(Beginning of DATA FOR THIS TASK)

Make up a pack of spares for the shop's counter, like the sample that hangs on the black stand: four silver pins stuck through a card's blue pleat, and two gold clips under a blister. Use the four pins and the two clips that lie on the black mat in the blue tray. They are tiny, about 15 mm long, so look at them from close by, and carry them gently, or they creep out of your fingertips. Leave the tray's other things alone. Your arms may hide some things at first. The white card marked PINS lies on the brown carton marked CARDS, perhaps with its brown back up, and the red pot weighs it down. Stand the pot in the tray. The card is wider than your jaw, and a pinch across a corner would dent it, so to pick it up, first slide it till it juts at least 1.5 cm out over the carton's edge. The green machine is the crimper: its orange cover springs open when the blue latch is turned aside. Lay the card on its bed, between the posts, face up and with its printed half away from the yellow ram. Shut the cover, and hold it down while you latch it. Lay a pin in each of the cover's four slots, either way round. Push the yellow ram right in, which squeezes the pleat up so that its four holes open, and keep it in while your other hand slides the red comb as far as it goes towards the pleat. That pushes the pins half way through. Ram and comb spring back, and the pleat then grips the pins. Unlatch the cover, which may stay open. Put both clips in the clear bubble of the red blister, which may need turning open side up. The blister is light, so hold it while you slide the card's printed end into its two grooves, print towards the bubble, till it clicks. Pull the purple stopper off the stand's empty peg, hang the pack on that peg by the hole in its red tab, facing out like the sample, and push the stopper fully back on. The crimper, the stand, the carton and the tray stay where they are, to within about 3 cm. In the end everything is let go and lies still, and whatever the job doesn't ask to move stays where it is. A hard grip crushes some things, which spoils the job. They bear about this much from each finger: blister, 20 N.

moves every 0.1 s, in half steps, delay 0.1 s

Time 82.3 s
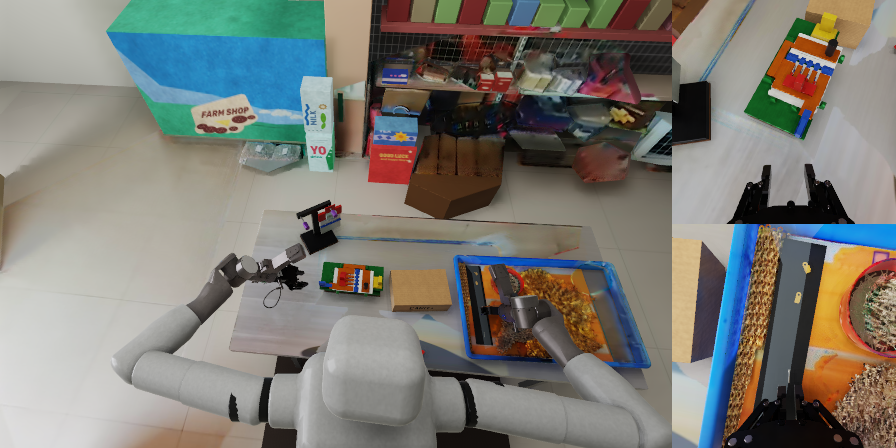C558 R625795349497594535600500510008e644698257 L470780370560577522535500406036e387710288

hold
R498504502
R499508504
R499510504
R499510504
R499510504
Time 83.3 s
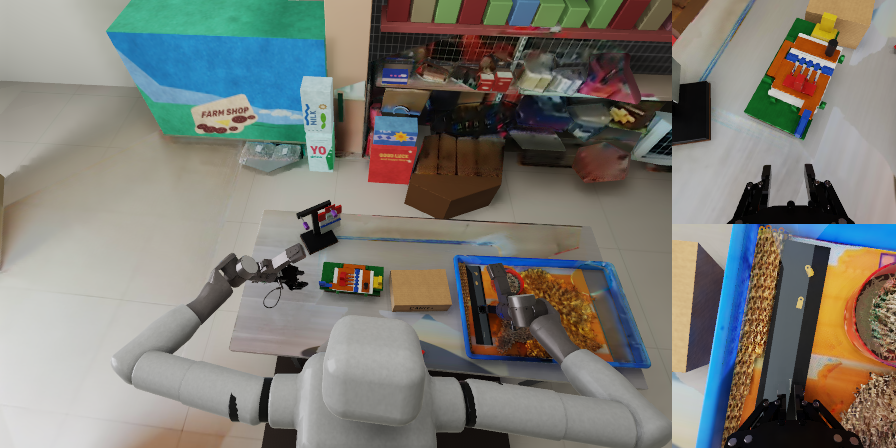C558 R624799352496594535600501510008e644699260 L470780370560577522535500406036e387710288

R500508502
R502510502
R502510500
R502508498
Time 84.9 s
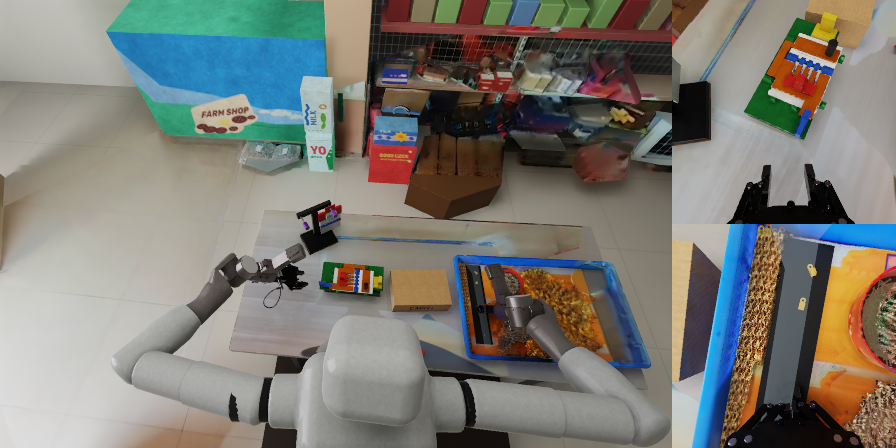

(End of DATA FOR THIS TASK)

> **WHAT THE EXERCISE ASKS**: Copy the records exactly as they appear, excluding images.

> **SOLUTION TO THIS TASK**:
Make up a pack of spares for the shop's counter, like the sample that hangs on the black stand: four silver pins stuck through a card's blue pleat, and two gold clips under a blister. Use the four pins and the two clips that lie on the black mat in the blue tray. They are tiny, about 15 mm long, so look at them from close by, and carry them gently, or they creep out of your fingertips. Leave the tray's other things alone. Your arms may hide some things at first. The white card marked PINS lies on the brown carton marked CARDS, perhaps with its brown back up, and the red pot weighs it down. Stand the pot in the tray. The card is wider than your jaw, and a pinch across a corner would dent it, so to pick it up, first slide it till it juts at least 1.5 cm out over the carton's edge. The green machine is the crimper: its orange cover springs open when the blue latch is turned aside. Lay the card on its bed, between the posts, face up and with its printed half away from the yellow ram. Shut the cover, and hold it down while you latch it. Lay a pin in each of the cover's four slots, either way round. Push the yellow ram right in, which squeezes the pleat up so that its four holes open, and keep it in while your other hand slides the red comb as far as it goes towards the pleat. That pushes the pins half way through. Ram and comb spring back, and the pleat then grips the pins. Unlatch the cover, which may stay open. Put both clips in the clear bubble of the red blister, which may need turning open side up. The blister is light, so hold it while you slide the card's printed end into its two grooves, print towards the bubble, till it clicks. Pull the purple stopper off the stand's empty peg, hang the pack on that peg by the hole in its red tab, facing out like the sample, and push the stopper fully back on. The crimper, the stand, the carton and the tray stay where they are, to within about 3 cm. In the end everything is let go and lies still, and whatever the job doesn't ask to move stays where it is. A hard grip crushes some things, which spoils the job. They bear about this much from each finger: blister, 20 N.

moves every 0.1 s, in half steps, delay 0.1 s

Time 82.3 s
C558 R625795349497594535600500510008e644698257 L470780370560577522535500406036e387710288

hold
R498504502
R499508504
R499510504
R499510504
R499510504
Time 83.3 s
C558 R624799352496594535600501510008e644699260 L470780370560577522535500406036e387710288

R500508502
R502510502
R502510500
R502508498
Time 84.9 s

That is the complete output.